To what extent do Roman Depictions of Cleopatra appear to have influenced how she has been depicted on TV and film?

Through history, Cleopatra has been the subject of endless debate and study, with seemingly contradictory depictions, from the Ancients themselves to the modern world. Cultural representations of her in modern media and cinematography appear to represent the current political agendas and bias that reflects the society of its time.
For example, we can look at ‘Cleopatra’, the first movie to be made of her, a silent film starring the actress Theda Bara in 1917.
The Egyptian queen was depicted as a dark, primitive woman, fearsome in her rule and sexually alluring with seeming wanton abandon, a manipulative seductress, using her Machiavellian methods to exploit the powerful Romans, using her wealth, a decadence that was extraordinary in its grandeur.
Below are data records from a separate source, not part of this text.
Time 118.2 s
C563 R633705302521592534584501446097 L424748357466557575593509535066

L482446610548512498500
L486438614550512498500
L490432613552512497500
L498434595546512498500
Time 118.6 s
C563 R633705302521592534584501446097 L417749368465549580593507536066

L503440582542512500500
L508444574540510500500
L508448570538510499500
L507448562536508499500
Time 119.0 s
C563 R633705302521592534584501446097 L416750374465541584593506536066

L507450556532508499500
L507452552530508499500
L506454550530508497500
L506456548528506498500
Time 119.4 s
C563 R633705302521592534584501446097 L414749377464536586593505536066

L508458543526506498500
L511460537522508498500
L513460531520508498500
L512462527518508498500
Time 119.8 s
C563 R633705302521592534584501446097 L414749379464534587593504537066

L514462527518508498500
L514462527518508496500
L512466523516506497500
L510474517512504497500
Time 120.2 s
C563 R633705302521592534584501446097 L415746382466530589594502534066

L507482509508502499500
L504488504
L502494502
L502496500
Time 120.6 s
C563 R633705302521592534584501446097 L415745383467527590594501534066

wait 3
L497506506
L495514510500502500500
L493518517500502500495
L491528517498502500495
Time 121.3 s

Politics of this period were largely dominated by the increasing emergence of women wanting to be portrayed more fairly in society, to be able to work and be paid a wage that was equal to men, which is perhaps why this side of Cleopatra was so exaggerated- to get the point across of the untrustworthiness’ of women in positions of wealth and power threatening the very fabric of a traditionalist society,   a view which seems to have, in part, echoed that of Plutarch’s ‘life of Antony’. As he wrote:
‘She treated him with such disdain, that when she appeared it was as if in mockery of his orders. She came sailing up the river Cydnus in a barge with a poop of gold, its purple sails billowing in the wind, while her rowers caressed the water with oars of silver…’
Plutarch wrote his biographic 150 years after Cleopatra’s rule.
Translations of such texts as Horace’s Ode, the Roman histories of Egypt was a political minefield, exacerbated by the romans own political system of rejecting and fiercely despising any association with a monarchy-after rising up and dissolving their own kingdom-And indeed with...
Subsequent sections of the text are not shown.